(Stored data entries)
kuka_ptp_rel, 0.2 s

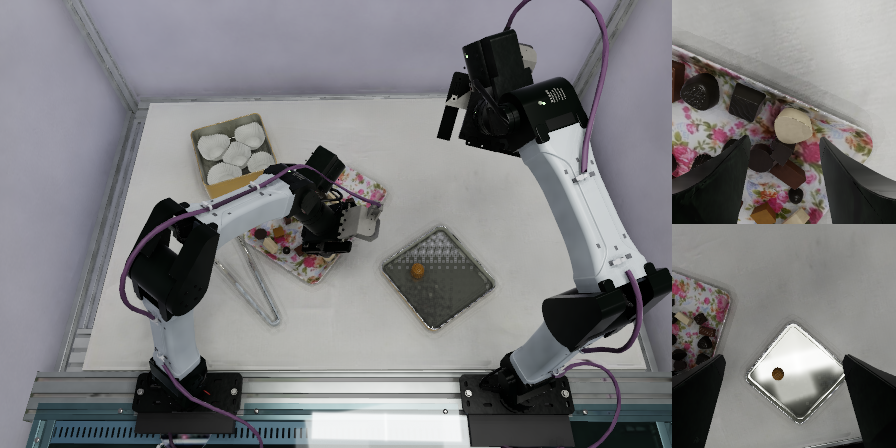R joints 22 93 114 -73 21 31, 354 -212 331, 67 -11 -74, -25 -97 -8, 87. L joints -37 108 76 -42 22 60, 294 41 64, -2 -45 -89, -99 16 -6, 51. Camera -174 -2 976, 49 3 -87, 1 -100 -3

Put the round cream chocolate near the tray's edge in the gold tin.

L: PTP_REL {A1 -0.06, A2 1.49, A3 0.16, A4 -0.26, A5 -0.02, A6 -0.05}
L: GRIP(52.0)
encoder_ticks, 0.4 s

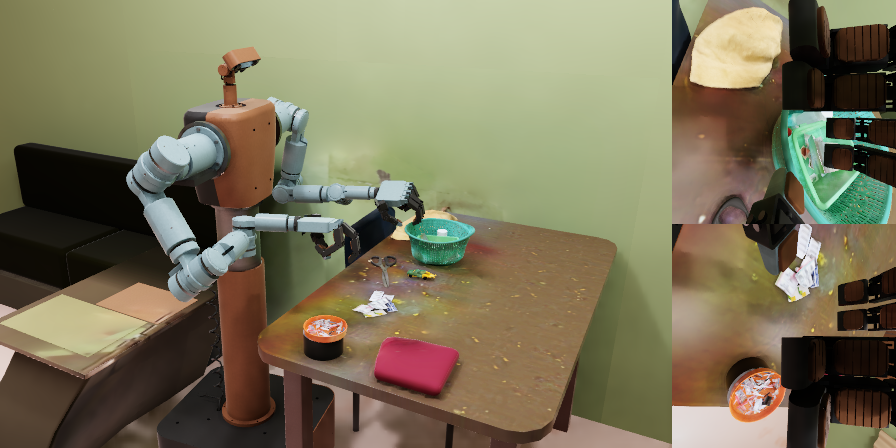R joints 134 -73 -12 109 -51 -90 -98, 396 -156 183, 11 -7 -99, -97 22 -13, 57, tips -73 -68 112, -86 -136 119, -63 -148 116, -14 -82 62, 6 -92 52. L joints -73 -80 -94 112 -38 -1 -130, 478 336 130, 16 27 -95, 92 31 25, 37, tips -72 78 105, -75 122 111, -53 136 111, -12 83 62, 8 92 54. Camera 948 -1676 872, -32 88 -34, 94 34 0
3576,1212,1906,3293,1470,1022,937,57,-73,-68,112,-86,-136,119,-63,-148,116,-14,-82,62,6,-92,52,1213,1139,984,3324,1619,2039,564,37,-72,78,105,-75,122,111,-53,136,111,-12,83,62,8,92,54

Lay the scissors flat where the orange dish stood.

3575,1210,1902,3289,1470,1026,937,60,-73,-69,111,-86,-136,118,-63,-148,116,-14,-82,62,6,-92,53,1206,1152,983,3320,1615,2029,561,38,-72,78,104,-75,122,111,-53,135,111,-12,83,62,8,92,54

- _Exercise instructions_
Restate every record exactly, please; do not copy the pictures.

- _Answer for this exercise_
kuka_ptp_rel, 0.2 s

R joints 22 93 114 -73 21 31, 354 -212 331, 67 -11 -74, -25 -97 -8, 87. L joints -37 108 76 -42 22 60, 294 41 64, -2 -45 -89, -99 16 -6, 51. Camera -174 -2 976, 49 3 -87, 1 -100 -3

Put the round cream chocolate near the tray's edge in the gold tin.

L: PTP_REL {A1 -0.06, A2 1.49, A3 0.16, A4 -0.26, A5 -0.02, A6 -0.05}
L: GRIP(52.0)
encoder_ticks, 0.4 s

R joints 134 -73 -12 109 -51 -90 -98, 396 -156 183, 11 -7 -99, -97 22 -13, 57, tips -73 -68 112, -86 -136 119, -63 -148 116, -14 -82 62, 6 -92 52. L joints -73 -80 -94 112 -38 -1 -130, 478 336 130, 16 27 -95, 92 31 25, 37, tips -72 78 105, -75 122 111, -53 136 111, -12 83 62, 8 92 54. Camera 948 -1676 872, -32 88 -34, 94 34 0
3576,1212,1906,3293,1470,1022,937,57,-73,-68,112,-86,-136,119,-63,-148,116,-14,-82,62,6,-92,52,1213,1139,984,3324,1619,2039,564,37,-72,78,105,-75,122,111,-53,136,111,-12,83,62,8,92,54

Lay the scissors flat where the orange dish stood.

3575,1210,1902,3289,1470,1026,937,60,-73,-69,111,-86,-136,118,-63,-148,116,-14,-82,62,6,-92,53,1206,1152,983,3320,1615,2029,561,38,-72,78,104,-75,122,111,-53,135,111,-12,83,62,8,92,54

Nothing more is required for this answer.